Exercise:
Suppose $\mathcal{S}$ is a collection of subsets of $X$ whose union equals $X$. Prove there is a coarsest topology $\mathcal{T}$ containing $\mathcal{S}$ and that the collection of all finite intersections of sets in $\mathcal{S}$ is a basis for $\mathcal{T}$. In this situation, the collection $\mathcal{S}$ is called a subbasis for the topology $\mathcal{T}$.
My attempt:
Given all topologies $\mathcal T_{\alpha}$ on $X$ such that $\mathcal S \subseteq \mathcal T_{\alpha}$ (where we have $\alpha \in \mathsf A$, using $\mathsf A$ as an index set to avoid assumptions of countability), define $\mathcal T := \bigcap_{\alpha \in \mathsf A} \mathcal T_{\alpha}$. I think it is clear that $\mathcal S \subseteq \mathcal T$, and if $\mathcal T'$ is any other topology containing $\mathcal S$, then have $\mathcal T \subseteq \mathcal T'$. It is necessary to prove that $\mathcal T$ is in fact a topology, but I found this fairly straightforward and in the interest of brevity I will omit the proof.
The last thing to do is prove that $\mathcal B := \{ \text{all finite intersections of } S \in \mathcal S \}$ is a basis for $\mathcal T$. I use the definition of basis given on page 2, shown below.

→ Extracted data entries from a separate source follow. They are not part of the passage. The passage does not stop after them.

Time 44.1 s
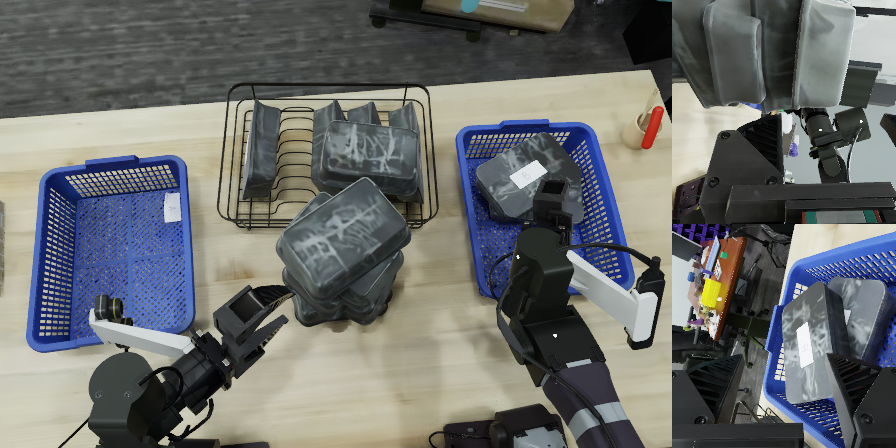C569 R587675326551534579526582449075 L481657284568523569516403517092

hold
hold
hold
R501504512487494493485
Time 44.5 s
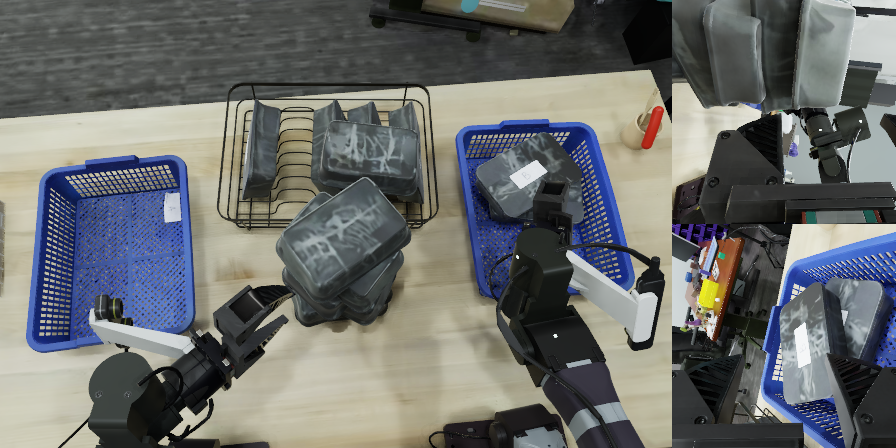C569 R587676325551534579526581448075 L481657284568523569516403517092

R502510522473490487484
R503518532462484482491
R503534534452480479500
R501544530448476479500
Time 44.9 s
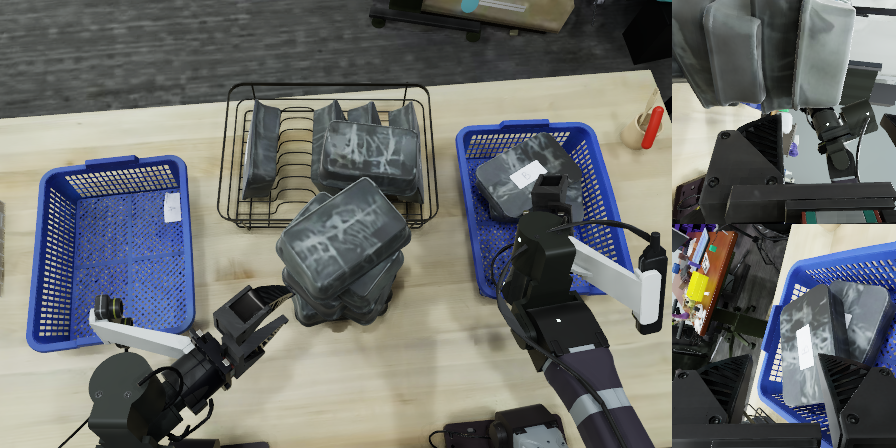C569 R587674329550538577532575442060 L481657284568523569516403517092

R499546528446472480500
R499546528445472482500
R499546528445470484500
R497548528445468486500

Definition 0.2. A collection $\mathcal{B}$ of subsets of $X$ is a basis for a topology on $X$ if and only if
(i) For each $x \in X$ there is a $B ∈ \mathcal{B}$ such that $x ∈ B$.
(ii) If $x ∈ A \cap B$ where $A, B \in \mathcal{B}$, then there is at least one $C \in \mathcal{B}$ such that $x \in C \subseteq A \cap B$.
(i) For any $x \in X$, we know there is some $S \in \mathcal S$ such that $x \in S$. Since $S$ itself is a degenerate intersection we see that $S \in \mathcal B$, therefore the first condition is satisfied.
(ii) If $x \in A \cap B$ where $A, B \in \mathcal B$, then we know that $A = \bigcap_{i = 1}^m S_i$ and $B = \bigcap_{i = 1}^n S_i'$. Clearly $A \cap B$ is another finite intersection, hence $A \cap B \in \mathcal B$.
Questions and comments:
- I think this exercise is relatively straightforward, but my inexperience with the definitions causes some concern that I've made some elementary error in my proof.
- Intuitively a basis is something that can give rise to a topology through unions, and a subbasis is something that can give rise to a basis through finite intersection. Right?
I appreciate any feedback.